Что за слова? Что с ним происходит? Зачем он тогда пошел добровольцем, если так слаб?
Повторяю тебе, Милена, на этом свете нет цели, которая стоит того, чтобы ради нее людей загоняли в казармы. Не существует идеала, ради которого нужно хотя бы один день провести в муштре под командой унтер-офицера. Не существует ни одного знамени, заслуживающего того, чтобы люди стояли перед ним навытяжку. Ты послушай, прошу тебя: «Грудь вперед, брюхо вовнутрь, руки по швам, подбородок выше, смотреть прямо, носом не крутить, не шевелиться, даже если пчела на нос сядет!» Тебе не кажется это бессмысленным и позорным?

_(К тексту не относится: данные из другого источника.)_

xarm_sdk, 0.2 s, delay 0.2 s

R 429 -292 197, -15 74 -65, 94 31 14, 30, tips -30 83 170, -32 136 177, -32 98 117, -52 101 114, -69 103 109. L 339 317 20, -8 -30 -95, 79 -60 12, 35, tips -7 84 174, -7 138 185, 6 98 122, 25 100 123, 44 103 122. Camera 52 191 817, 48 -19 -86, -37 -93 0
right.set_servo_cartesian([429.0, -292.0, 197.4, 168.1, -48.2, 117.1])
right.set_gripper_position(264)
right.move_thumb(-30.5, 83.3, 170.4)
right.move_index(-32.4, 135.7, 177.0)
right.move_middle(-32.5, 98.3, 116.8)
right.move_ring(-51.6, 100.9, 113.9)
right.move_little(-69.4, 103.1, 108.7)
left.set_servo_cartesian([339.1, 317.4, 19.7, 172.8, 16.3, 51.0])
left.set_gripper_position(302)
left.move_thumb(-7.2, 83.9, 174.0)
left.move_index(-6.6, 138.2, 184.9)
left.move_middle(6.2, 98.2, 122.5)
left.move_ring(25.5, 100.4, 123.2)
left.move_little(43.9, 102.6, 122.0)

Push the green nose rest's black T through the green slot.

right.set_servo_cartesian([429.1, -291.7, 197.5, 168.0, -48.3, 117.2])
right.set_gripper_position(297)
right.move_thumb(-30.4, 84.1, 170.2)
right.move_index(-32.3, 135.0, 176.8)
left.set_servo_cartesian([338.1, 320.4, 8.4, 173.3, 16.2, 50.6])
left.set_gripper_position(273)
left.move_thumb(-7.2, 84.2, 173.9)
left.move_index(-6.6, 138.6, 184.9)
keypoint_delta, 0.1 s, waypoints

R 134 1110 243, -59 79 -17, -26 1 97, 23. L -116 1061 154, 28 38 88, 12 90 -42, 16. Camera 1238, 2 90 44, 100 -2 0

Нет, не кажется. Он опозорит себя, он опозорит папу.
Для меня не существует свобода, ради которой нужно соглашаться на слепое подчинение и иерархию, которая дает право нашему командиру и офицерам ругать нашу мать и давать нам пощечины. Только из-за оторвавшейся пуговицы, детской улыбки в строю или не потушенной лампы после отбоя. Каковы же те «светлые традиции», во имя которых нас целыми днями гоняют унтеры по выгону, чтоб «лапшу давать»? Сперва они унизят тебя по всем «правилам воинской службы», все человеческое в тебе унизят, а затем требуют от тебя, чтобы ты «геройски отдал жизнь за отечество». Неужели тебе не противно это государство, война, этика отчизны?
Ей не приходилось еще
Я перестал верить в свободу и демократию, при которых существует подобное, столь бессмысленное унижение человека, какое существует в армии. А от службы в ней избавлены только больные. От нее нынче уклоняются только моральные ничтожества. Чтобы не быть моральным ничтожеством среди своих сверстников, чтобы быть вместе с людьми в этом бесконечном унижении, с людьми вроде моего товарища Богдана Драговина, с которым мы делим один тюфяк и рядом стоим в строю, — поэтому я стал добровольцем. Поэтому я буду воевать. Постарайся это понять и больше никогда не пиши мне и не говори никаких «национальных» и «патриотических» фраз.
Твой брат Иван
Она прочла письмо и осталась сидеть, склонившись над ним, взгляд не мог оторваться от последнего слова «Иван», выведенного каллиграфическим, крупным, необычным почерком. Словно бы кто-то другой подписал, настолько это «Иван» не походило на почерк, которым было написано все письмо. И словно бы из-за этого удивления и смятения ее вновь охватило разочарование в брате. Потом боль, горечь. Так думают трусы, решила она с сожалением и, сунув письмо под передник, поспешила в перевязочную.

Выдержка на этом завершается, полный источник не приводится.